I recently decided to start contributing to Rust, and to that end, I
grabbed the code and grepped for FIXME. One of the issues I came across was
#4423: "Make a version of char::escape_unicode that doesn't allocate" (
https://github.com/mozilla/rust/issues/4423).

Of course, we could add a one-off fix to ensure that repr doesn't allocate,
but that would involve duplicating a lot of logic that currently lives in
char, num, and uint-template. Instead, it seems that we need a suitable
replacement for all library functions that return ~str, so that an
allocation-conscious caller can avoid allocating.

One approach would be to instead pass in a fn(char) that is called for each
resulting character in order. Thus, escaping unicode code point 256 would
call fn('\\'), fn('u'), fn('0'), fn('1'), fn('0'), fn('0').

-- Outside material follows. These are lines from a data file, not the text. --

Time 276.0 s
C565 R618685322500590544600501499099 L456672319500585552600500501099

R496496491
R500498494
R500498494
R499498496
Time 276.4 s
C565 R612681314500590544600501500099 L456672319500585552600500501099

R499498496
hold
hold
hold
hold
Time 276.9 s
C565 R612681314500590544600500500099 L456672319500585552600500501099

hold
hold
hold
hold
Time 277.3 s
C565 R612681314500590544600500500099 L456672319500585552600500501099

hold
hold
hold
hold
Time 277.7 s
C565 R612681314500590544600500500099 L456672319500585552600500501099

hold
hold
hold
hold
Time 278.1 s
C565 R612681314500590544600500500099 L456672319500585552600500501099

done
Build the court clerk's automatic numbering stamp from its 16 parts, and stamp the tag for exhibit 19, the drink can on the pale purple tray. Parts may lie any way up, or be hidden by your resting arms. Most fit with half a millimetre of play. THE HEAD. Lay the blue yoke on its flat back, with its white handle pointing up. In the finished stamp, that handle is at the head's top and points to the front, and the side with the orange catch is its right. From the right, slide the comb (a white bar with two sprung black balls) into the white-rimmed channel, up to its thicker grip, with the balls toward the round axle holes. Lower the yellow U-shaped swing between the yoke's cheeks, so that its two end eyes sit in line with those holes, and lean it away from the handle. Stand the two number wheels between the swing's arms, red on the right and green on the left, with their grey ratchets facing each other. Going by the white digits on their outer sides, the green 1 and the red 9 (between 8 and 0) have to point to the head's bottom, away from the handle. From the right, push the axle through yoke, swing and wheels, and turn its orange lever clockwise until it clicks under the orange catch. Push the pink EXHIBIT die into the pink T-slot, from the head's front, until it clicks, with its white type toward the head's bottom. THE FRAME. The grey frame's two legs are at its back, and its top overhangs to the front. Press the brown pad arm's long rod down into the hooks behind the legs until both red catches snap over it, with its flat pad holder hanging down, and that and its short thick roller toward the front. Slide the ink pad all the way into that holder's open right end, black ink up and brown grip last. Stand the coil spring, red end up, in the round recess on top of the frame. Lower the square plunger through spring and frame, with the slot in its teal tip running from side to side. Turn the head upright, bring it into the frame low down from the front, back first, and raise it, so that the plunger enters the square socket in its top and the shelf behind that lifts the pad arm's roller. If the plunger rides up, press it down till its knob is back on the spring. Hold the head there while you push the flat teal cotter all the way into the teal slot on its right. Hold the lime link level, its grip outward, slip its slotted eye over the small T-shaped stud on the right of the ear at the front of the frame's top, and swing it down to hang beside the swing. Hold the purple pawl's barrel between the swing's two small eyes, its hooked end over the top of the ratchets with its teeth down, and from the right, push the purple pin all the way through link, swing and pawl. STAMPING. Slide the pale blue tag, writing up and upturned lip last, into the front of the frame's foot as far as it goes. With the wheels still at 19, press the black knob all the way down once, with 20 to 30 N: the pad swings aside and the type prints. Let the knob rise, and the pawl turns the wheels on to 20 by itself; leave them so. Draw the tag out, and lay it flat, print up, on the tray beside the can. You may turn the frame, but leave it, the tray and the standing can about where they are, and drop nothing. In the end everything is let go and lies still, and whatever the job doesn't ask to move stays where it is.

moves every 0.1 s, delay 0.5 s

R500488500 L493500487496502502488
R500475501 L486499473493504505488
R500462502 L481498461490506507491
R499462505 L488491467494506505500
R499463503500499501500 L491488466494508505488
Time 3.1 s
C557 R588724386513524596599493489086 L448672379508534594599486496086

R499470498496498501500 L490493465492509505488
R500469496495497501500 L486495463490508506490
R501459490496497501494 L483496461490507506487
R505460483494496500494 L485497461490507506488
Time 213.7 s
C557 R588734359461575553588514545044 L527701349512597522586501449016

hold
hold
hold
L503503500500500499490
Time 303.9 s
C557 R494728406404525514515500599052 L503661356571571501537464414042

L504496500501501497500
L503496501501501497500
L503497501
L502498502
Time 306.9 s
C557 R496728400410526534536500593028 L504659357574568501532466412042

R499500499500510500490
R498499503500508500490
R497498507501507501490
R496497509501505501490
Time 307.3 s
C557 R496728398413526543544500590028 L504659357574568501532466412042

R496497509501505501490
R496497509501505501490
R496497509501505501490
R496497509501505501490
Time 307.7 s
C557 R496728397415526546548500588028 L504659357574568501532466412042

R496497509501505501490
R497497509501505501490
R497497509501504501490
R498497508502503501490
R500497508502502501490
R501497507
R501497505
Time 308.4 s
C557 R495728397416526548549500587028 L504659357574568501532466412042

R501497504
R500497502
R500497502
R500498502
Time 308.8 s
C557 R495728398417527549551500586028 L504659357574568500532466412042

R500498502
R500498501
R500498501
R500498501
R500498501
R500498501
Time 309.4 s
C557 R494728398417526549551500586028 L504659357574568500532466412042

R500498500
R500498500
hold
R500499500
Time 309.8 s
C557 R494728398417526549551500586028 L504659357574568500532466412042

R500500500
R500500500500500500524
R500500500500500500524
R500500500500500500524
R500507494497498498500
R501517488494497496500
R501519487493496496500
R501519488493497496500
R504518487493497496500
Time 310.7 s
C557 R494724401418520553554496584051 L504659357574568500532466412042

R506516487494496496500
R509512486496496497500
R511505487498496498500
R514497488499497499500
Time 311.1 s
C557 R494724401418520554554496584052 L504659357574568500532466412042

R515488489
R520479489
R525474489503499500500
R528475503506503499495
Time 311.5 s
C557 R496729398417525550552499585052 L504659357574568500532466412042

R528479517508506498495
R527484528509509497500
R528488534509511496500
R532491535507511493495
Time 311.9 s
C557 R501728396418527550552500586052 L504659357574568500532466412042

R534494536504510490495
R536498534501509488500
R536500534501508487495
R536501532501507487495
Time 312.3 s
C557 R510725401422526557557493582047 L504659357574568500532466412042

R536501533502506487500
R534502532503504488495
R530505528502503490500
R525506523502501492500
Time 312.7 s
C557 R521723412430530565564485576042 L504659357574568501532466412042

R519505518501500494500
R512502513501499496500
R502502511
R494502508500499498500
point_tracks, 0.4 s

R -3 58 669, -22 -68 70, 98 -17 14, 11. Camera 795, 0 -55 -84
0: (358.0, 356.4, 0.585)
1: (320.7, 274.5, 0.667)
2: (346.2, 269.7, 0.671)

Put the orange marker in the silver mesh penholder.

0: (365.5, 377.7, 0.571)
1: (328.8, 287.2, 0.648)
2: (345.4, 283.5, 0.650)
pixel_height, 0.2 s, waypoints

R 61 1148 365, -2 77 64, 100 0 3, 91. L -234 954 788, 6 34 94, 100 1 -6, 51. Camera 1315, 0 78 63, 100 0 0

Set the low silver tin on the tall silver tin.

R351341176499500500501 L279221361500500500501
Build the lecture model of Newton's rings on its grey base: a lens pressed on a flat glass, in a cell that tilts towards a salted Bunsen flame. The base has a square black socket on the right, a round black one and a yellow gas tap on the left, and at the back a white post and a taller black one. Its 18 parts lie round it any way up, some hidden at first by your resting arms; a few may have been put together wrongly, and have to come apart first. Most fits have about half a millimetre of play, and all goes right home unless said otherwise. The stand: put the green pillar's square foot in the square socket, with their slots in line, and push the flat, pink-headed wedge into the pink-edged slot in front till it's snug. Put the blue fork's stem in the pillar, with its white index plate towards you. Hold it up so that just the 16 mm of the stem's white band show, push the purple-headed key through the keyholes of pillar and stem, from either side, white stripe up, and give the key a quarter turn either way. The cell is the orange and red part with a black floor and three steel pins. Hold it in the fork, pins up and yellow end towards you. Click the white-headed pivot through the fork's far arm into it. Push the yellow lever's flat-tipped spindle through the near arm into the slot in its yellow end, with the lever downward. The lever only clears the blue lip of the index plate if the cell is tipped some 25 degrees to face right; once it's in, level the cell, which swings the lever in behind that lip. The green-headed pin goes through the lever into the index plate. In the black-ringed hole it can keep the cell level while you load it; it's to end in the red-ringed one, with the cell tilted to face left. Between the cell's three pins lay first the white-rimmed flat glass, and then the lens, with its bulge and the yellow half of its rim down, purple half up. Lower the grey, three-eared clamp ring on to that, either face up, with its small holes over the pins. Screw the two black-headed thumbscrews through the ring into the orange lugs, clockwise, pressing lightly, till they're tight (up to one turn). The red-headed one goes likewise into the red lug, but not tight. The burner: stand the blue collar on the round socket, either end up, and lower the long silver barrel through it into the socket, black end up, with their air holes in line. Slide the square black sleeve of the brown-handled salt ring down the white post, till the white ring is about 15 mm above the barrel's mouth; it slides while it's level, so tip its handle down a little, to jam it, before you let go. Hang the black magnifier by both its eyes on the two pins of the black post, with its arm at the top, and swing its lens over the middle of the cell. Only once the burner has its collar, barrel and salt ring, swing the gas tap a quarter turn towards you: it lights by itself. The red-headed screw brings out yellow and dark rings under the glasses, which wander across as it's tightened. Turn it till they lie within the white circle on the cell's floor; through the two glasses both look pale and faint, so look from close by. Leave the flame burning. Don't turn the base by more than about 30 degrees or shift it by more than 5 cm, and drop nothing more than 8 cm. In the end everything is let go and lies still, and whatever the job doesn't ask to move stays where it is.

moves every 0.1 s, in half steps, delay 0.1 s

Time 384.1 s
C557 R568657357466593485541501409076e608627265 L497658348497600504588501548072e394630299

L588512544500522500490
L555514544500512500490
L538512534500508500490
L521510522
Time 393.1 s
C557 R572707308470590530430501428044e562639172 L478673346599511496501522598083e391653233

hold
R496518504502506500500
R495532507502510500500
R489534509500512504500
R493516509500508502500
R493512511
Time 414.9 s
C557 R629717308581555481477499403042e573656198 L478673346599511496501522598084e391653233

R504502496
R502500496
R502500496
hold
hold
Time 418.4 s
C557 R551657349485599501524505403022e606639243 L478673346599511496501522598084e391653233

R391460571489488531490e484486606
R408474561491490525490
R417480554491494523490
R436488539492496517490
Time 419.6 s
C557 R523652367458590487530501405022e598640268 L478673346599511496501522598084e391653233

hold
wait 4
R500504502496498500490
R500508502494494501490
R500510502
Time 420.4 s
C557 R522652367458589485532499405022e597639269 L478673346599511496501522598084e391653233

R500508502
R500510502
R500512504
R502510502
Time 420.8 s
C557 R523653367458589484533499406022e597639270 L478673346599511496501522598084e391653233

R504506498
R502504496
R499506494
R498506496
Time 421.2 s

Another approach would be for the functions that return ~str to instead
accept an argument for some general object (like Writer) on which
write_char could be called repeatedly. Then the function would return ()
instead.

I'm partial to the fn approach, as the usage in repr would then look
something like:

do with_escaped_unicode_chars(ch) |c| {
    self.write_char(c);
}

Any thoughts on this?

p.s. I'm very new to Rust development and might not understand the
prevalent paradigms, so anything about this suggestion is off-base, I'd
appreciate a nudge in the right direction. Also, wouldn't it make sense to
have some kind of core-lang docs? Or have I just now looked hard enough?